The Apache Software Foundation (ASF), a non-profit corporation of decentralized volunteers from the open source developer community, has officially approved the NetBeans IDE as a Top-Level project. NetBeans joins more than 350 other open source projects and initiatives managed by the foundation after spending two years in the Apache Incubator.
NetBeans started as a student project in 1996 in what was formerly known as Czechoslovakia. It was the first Java IDE written in Java but it soon became more than just an IDE platform, as the community began using it to create applications that weren’t development tools. In 2000, Sun Microsystems acquired NetBeans and open sourced it, making it Sun’s first sponsored open source project. It became part of Oracle when it acquired Sun Microsystems in 2010 and the company continues to sponsor the project. NetBeans is now used by more than 1.5 million users each month.

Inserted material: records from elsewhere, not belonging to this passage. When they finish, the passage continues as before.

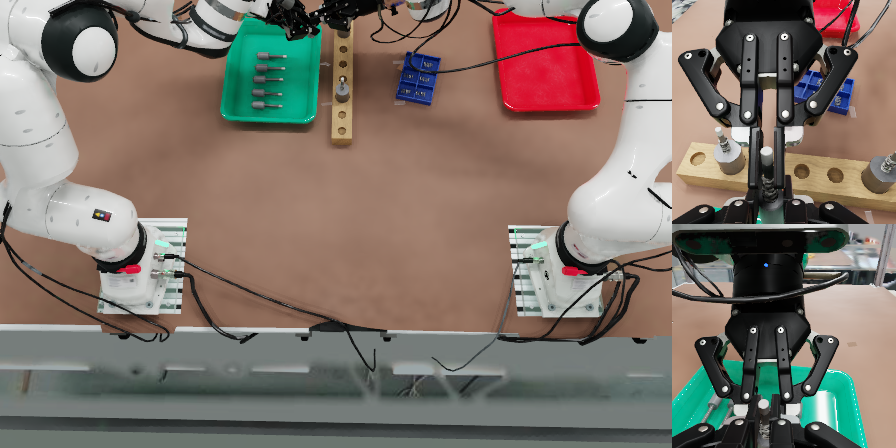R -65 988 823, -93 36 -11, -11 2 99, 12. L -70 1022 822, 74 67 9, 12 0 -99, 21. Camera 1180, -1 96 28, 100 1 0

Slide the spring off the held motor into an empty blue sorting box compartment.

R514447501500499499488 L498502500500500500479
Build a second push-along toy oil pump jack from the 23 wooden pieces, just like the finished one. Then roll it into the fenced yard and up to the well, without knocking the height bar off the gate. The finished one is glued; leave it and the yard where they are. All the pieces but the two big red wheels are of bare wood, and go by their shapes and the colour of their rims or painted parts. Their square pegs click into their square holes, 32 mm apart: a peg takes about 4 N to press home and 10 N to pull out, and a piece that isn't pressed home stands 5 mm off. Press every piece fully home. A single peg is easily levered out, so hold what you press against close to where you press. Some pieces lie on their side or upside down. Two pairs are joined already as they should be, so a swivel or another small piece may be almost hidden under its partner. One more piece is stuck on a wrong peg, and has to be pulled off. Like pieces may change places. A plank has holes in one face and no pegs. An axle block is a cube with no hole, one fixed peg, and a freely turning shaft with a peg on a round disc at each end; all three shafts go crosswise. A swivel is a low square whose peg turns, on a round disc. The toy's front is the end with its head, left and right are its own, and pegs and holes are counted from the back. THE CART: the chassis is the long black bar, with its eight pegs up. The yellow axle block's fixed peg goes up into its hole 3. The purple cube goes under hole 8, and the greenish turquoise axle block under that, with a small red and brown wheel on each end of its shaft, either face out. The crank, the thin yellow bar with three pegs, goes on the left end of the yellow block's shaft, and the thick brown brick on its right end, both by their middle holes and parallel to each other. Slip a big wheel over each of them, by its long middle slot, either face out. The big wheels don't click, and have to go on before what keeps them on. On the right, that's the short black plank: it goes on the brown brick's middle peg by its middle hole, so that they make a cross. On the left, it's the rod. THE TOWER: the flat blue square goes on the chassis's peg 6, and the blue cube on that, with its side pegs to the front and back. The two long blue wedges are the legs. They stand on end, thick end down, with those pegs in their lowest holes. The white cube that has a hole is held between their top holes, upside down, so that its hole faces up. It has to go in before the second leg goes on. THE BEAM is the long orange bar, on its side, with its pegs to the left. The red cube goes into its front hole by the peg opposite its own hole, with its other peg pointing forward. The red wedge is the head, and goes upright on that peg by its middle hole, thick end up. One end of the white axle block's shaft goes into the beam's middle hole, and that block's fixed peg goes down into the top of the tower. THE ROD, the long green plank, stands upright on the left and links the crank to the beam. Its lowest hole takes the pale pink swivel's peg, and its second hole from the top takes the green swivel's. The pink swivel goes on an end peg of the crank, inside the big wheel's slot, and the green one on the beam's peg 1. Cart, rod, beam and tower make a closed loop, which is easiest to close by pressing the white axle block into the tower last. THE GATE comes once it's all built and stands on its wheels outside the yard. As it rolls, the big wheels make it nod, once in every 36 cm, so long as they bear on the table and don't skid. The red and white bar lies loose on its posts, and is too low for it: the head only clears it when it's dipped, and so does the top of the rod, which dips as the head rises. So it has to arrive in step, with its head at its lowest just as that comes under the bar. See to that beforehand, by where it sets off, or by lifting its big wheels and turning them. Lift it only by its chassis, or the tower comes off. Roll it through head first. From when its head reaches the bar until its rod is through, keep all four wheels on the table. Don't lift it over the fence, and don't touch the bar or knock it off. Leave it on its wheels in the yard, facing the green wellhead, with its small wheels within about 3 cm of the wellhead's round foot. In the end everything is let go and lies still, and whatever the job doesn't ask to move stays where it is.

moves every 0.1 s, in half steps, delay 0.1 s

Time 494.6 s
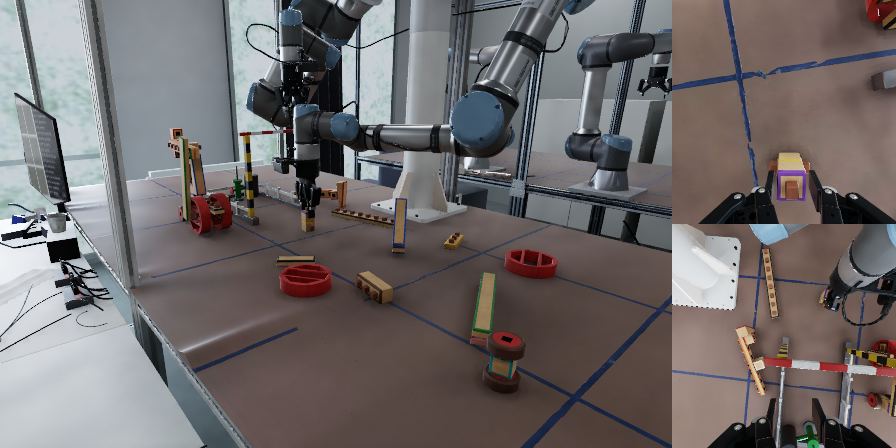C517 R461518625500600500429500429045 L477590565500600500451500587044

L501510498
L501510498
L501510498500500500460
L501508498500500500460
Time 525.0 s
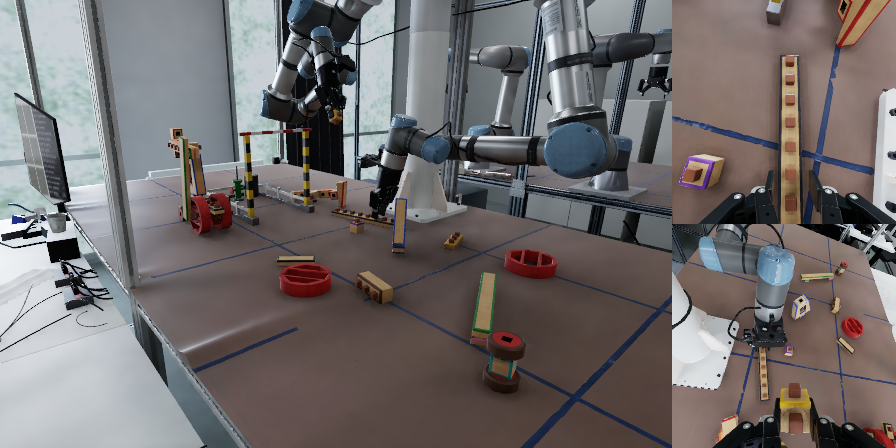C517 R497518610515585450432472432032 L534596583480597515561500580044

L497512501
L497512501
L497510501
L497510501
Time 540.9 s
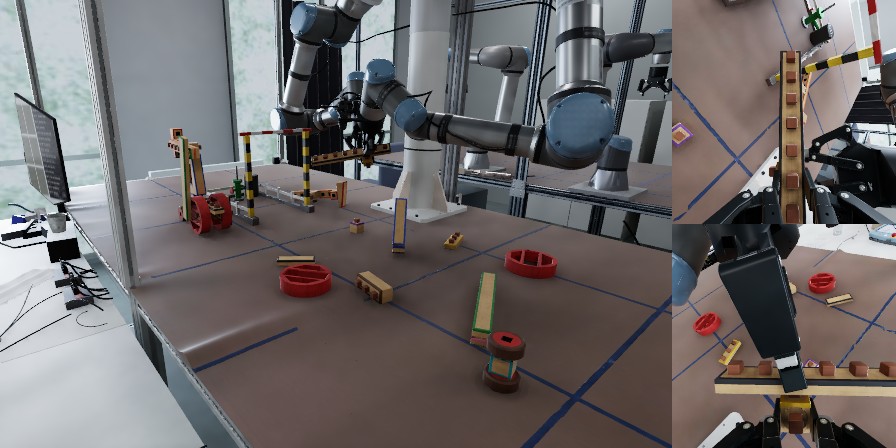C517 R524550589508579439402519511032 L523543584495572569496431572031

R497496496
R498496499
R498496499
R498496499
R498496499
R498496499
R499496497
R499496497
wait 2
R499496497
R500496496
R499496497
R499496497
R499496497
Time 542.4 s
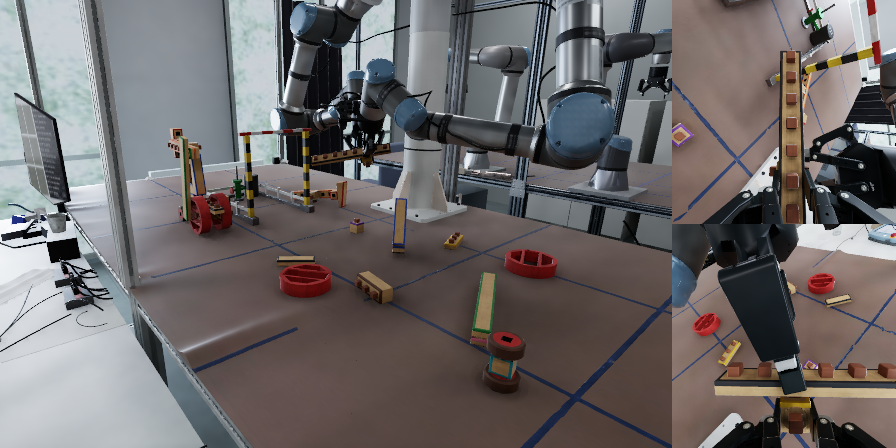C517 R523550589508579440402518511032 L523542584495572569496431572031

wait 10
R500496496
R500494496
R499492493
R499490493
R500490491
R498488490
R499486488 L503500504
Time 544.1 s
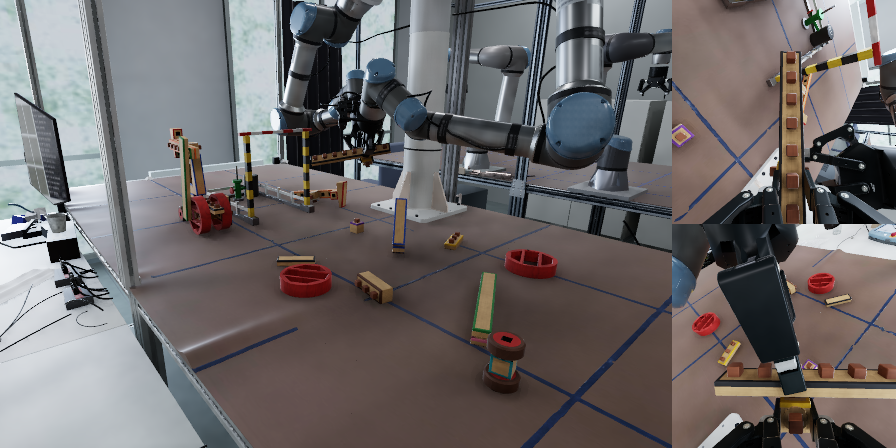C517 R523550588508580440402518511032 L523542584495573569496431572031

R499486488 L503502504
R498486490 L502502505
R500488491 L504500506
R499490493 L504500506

Now that Apache NetBeans is governed by the ASF, it will be more likely to receive contributions than when it belonged to a commercial entity. However, contributors from Oracle and other organizations will continue to be part of shaping its future. Coming under the ASF umbrella is also bringing some welcome developments for the project’s governance, according to Apache NetBeans Vice President Geertjan Wielenga:
Being part of the ASF means that NetBeans is now not only free and Open Source software: it is also, uniquely, and for the first time, part of a foundation specifically focused on enabling open governance. Every contributor to the project now has equal say over the roadmap and direction of NetBeans. That is a new and historic step and the community has been ready for this for a very long time. Thanks to the strong stewardship of NetBeans in Sun Microsystems and Oracle, Apache NetBeans is now ready for the next phase in its development and we welcome everyone to participate as equals as we move forward.

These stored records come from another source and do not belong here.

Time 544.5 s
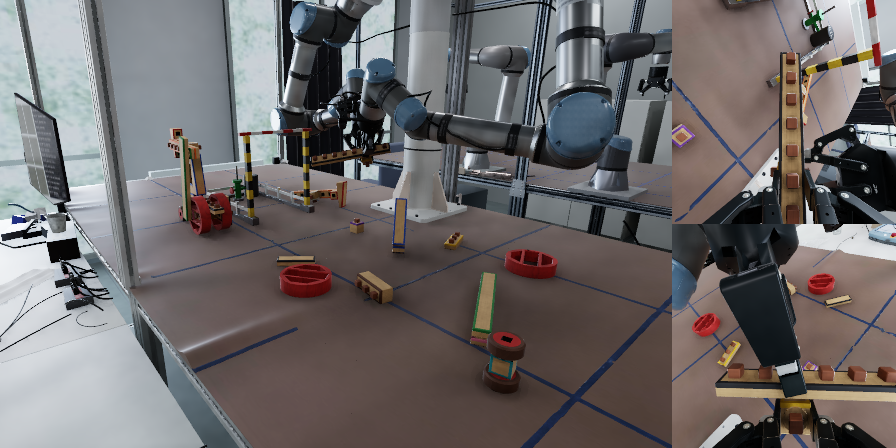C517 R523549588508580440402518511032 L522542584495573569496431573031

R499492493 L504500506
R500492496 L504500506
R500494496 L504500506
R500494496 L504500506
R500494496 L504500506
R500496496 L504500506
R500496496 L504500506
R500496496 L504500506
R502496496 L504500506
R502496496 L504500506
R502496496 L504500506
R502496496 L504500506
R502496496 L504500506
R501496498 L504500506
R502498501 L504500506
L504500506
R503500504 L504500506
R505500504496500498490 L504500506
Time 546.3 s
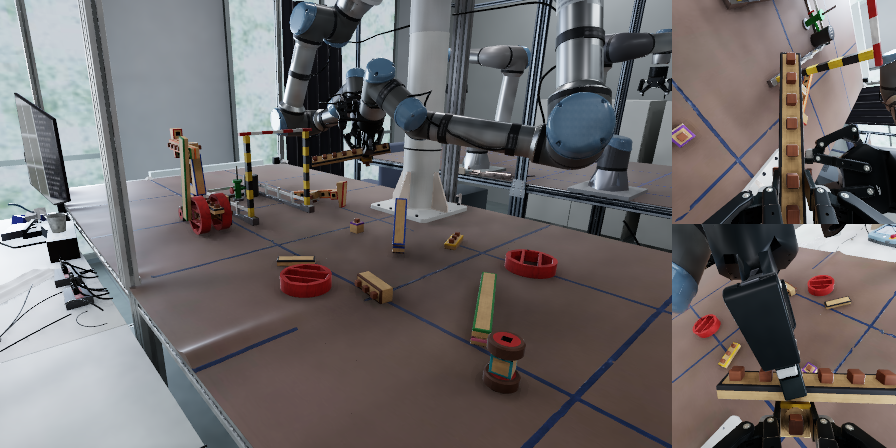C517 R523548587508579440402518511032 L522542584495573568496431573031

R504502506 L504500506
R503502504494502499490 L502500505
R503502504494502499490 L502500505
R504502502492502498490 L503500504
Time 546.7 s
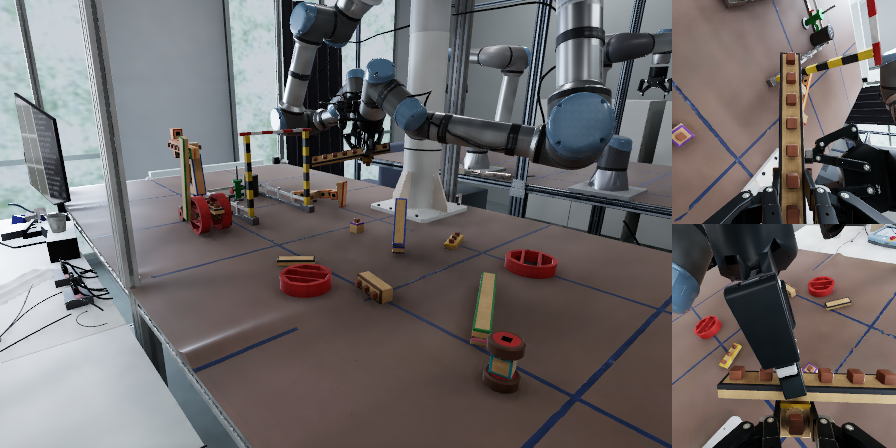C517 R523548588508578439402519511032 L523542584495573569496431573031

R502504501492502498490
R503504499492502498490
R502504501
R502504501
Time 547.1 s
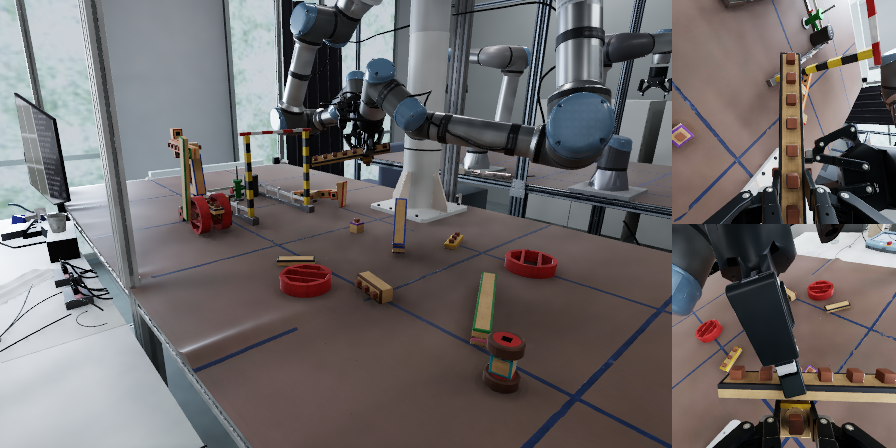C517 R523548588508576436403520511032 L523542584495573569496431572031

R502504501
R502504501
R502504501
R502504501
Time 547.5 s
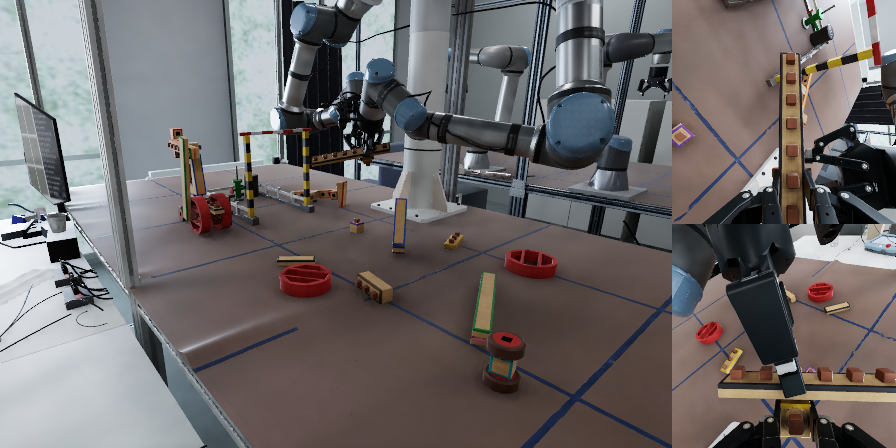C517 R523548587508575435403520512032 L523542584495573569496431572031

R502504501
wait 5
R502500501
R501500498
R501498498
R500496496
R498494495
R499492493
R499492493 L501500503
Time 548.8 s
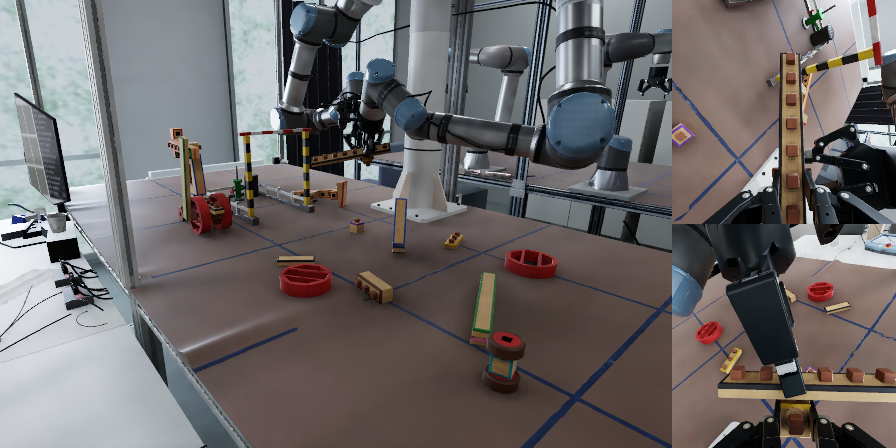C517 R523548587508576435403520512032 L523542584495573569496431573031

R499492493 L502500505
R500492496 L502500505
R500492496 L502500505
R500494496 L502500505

Oracle’s decision to submit NetBeans to the ASF Incubator came as a surprise to many in 2016. At that time, OSI President Simon Phipps shared his thoughts about the benefits he saw for the project moving to open governance under the ASF:
By moving to independent governance and losing the Oracle CLA, others can join in with confidence their contribution won’t be used against them. More importantly, contributors also no longer need fear the transient decisions of cost-cutting Oracle VPs impacting the long-term viability of the project. Oracle’s Java team still needs NetBeans in order to make tools releases supporting new capabilities in Java 9 and later, so are likely to engage. Rather than withdrawal, this looks more like leveraging the ecosystem around NetBeans to sustain development while keeping Oracle’s costs in line with the direct benefit NetBeans delivers to them.
According to the proposal submitted to the ASF for NetBeans’ acceptance into the Incubator, the majority of code contributions have come from Oracle since it acquired Sun Microsystems. In addressing some of the known risks Oracle faces in contributing NetBeans to the ASF, the proposal states that “the size and diversity of the community is a guarantee against the project being orphaned.”
NetBean’s proposal said the purpose of moving NetBeans to Apache is to “expand the diversity of contributors and to increase the level of meritocracy.” The project already has a good foundation to build on, as its application framework is used by large companies and organizations, including Boeing, Airbus Defense and Space, NASA, and NATO, that depend on NetBeans for building mission critical scientific software. This new era of open governance should give the community a stronger sense of ownership and stimulate greater levels of contribution across the project.